Llega con el Lexatin comprado, pero como muchos pacientes medicados con psicofármacos por primera vez alberga dudas: “Tengo demasiadas cosas que hacer para andar atontada”, dice. Sabe que le pasa “algo”, pero “no como para medicarse”. A pesar de que su cuerpo reacciona somatizando, no es consciente de su cuadro de ansiedad: “Yo no necesito Lexatin, sino más horas en el día”. Se le explica que ante una patología de ansiedad las neuronas aumentan su apertura presináptica, por lo que pasan más impulsos nerviosos, la medicación las equilibra para que se pueda trabajar a nivel cognitivo. Los ansiolíticos sirven para momentos puntuales, se irán retirando mientras se crean herramientas psicológicas. La medicación se mantiene tres meses. 

Su principal motivación para solucionar su ansiedad es cómo puede influir en sus hijos o “cargarse” su relación de pareja. Como muchas mujeres, se sobreexige a nivel familiar y laboral. Tiene distorsiones cognitivas sobre lo que demandan de ella los demás. 

Se lleva a cabo una mezcla de terapia cognitivo conductual y humanista, incluidas sesiones con fototerapia (en la que se usan imágenes para proyectar), una sesión con el marido y una segunda fase de empoderamiento para mejorar la autoestima.
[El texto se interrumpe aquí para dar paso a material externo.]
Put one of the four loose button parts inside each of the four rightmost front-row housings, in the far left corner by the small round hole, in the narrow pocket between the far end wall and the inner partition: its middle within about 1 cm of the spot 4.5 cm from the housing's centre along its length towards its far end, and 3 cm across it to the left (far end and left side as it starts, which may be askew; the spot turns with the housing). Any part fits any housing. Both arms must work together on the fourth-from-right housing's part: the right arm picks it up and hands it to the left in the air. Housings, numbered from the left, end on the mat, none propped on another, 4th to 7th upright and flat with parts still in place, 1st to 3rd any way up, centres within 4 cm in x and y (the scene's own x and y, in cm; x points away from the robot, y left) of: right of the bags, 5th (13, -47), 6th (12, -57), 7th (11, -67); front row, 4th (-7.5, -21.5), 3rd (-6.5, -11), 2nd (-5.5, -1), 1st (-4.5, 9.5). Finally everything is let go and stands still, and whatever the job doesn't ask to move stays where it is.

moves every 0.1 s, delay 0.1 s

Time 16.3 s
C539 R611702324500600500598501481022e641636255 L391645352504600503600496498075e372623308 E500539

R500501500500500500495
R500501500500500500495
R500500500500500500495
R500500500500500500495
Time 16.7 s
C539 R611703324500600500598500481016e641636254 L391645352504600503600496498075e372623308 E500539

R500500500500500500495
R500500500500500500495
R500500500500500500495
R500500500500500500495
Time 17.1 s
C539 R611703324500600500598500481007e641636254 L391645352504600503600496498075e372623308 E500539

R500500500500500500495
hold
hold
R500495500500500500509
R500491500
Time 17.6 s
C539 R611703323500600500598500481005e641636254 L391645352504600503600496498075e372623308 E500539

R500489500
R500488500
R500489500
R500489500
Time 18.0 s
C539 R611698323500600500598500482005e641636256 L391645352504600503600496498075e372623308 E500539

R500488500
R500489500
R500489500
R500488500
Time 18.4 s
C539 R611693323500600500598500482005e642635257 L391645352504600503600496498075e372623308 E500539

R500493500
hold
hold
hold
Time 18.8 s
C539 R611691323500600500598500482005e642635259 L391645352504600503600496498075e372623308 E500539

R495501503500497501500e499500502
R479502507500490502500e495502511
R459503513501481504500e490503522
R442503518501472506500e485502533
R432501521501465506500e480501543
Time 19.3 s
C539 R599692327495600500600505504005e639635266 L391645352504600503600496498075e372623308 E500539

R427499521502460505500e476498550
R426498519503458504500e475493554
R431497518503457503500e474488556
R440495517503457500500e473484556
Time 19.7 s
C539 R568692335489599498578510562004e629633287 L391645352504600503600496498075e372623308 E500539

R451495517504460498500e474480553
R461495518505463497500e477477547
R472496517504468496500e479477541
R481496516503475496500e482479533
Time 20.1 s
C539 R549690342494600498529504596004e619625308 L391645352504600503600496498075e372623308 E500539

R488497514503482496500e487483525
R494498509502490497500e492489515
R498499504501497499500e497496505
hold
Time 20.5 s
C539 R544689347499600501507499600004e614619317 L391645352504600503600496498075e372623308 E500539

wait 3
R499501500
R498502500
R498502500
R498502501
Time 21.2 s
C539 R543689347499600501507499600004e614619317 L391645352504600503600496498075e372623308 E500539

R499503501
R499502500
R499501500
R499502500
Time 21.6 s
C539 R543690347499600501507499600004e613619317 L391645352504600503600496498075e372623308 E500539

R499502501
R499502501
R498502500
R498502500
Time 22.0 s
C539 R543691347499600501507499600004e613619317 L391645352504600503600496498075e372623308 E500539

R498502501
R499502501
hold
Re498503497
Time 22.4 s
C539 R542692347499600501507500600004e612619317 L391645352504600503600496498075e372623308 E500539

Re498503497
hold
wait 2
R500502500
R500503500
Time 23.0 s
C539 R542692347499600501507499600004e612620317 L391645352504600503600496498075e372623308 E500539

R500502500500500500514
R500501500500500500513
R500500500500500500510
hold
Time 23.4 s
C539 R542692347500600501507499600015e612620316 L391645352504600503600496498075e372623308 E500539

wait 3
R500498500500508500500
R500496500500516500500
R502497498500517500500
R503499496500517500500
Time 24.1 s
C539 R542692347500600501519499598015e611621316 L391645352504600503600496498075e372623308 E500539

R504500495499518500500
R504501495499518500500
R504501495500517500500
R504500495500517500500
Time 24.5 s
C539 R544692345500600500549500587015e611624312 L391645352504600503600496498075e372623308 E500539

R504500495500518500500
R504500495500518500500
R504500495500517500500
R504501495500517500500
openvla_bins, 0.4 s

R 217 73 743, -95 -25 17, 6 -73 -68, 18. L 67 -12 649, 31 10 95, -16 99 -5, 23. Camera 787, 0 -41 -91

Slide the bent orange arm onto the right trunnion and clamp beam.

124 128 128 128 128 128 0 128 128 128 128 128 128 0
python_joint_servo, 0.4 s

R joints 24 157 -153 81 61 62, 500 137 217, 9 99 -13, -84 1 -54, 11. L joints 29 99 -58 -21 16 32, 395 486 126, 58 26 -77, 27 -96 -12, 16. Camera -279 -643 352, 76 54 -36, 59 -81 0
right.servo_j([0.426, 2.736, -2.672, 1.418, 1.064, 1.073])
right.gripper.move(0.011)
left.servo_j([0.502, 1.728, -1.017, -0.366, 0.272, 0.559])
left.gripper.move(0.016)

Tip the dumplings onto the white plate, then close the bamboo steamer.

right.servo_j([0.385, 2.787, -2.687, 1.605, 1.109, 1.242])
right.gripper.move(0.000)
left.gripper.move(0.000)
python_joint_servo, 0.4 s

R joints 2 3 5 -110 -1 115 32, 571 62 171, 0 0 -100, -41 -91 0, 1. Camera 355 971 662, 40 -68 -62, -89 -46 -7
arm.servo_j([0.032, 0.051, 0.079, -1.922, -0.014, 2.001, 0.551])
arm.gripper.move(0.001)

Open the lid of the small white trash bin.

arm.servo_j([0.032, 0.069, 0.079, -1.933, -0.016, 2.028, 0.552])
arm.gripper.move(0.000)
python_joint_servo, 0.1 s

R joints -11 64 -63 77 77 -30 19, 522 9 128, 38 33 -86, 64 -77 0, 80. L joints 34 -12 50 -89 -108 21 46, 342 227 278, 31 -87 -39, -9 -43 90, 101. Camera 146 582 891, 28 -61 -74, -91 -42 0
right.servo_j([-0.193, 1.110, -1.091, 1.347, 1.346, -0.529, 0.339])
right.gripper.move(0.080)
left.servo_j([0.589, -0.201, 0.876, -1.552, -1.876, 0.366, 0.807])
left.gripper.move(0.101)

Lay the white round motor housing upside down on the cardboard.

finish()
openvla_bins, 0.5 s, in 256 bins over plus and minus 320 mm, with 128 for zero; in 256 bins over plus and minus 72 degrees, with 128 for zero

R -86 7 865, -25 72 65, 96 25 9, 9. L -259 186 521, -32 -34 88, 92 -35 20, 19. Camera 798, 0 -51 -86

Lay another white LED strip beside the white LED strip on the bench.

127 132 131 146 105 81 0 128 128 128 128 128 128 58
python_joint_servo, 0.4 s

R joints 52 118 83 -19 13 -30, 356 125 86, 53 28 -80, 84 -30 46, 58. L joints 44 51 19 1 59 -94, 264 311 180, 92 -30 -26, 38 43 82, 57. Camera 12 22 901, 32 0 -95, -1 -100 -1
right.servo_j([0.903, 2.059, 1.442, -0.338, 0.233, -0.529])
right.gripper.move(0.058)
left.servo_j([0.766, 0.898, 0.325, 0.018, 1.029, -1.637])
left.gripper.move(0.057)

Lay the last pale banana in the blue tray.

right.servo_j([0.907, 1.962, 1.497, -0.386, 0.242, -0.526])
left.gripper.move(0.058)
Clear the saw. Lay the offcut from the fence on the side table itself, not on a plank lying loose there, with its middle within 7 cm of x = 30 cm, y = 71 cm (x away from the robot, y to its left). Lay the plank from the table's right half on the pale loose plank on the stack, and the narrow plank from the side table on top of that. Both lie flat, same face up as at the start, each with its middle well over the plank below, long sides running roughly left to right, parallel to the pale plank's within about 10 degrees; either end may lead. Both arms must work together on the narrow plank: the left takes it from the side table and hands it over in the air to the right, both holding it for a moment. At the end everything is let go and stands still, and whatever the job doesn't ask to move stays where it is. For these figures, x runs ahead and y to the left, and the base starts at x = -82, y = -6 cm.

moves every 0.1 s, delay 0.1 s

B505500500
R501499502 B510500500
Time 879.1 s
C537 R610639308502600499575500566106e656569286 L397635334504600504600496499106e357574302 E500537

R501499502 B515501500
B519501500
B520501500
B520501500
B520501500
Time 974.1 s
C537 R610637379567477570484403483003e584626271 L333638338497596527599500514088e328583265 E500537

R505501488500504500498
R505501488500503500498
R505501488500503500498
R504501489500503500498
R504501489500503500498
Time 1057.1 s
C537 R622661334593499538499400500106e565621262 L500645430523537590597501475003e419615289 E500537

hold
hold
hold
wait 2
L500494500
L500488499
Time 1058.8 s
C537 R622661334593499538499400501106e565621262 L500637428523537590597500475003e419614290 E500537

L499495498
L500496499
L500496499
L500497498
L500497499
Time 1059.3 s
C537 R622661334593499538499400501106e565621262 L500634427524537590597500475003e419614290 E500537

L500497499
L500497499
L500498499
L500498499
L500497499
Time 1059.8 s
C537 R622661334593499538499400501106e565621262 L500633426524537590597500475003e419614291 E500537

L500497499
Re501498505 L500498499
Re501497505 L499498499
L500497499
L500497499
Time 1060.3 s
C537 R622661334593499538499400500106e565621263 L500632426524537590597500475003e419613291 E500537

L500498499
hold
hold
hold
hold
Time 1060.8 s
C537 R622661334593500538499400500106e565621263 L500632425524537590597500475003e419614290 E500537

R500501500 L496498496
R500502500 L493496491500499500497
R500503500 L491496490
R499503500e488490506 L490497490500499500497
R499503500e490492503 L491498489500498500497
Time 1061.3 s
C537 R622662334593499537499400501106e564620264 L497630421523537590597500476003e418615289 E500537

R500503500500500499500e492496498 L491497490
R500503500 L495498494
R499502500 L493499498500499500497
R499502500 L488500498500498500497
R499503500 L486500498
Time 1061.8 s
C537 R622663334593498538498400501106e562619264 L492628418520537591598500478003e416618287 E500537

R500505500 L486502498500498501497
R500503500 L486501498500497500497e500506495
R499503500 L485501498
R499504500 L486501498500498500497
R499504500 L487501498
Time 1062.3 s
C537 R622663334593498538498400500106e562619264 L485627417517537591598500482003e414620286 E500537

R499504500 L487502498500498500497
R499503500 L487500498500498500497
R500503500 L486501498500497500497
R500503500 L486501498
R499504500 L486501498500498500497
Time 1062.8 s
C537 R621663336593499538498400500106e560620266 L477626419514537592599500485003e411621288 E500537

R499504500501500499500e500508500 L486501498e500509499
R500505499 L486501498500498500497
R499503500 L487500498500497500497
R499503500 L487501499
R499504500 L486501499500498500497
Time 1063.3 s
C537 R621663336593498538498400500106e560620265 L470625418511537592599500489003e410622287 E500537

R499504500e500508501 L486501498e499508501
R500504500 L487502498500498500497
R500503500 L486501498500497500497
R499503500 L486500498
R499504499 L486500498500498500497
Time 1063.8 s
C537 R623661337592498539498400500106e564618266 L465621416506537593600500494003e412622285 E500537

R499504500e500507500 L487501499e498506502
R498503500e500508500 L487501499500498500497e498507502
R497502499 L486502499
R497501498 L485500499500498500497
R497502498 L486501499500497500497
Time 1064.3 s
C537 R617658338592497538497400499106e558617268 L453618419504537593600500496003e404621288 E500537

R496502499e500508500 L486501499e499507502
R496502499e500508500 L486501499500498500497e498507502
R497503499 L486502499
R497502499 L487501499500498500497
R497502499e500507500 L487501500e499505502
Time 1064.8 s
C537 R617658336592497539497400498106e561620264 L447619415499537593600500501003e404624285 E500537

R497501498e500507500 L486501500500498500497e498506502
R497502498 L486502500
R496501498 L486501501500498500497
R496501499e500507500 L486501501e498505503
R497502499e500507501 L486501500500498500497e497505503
Se trabajan las ideas irracionales sobre lo que se espera de ella. O empieza a delegar en su marido (que está de acuerdo con un reparto más igualitario de tareas) y en sus hijos, a los que permite ser más autónomos. Se revisa la alimentación sana y el ejercicio físico trastornados desde el confinamiento. O sigue teletrabajando con jornada flexible, explica que cuando va a la oficina rinde menos, pero empieza a disfrutar de relacionarse con su equipo. 

Tras un año de tratamiento O ha superado su sintomatología. Las sesiones se han espaciado cada 15 días, y podrían cesar. “Este es mi espacio, no quiero dejarlo”, dice ella sin embargo.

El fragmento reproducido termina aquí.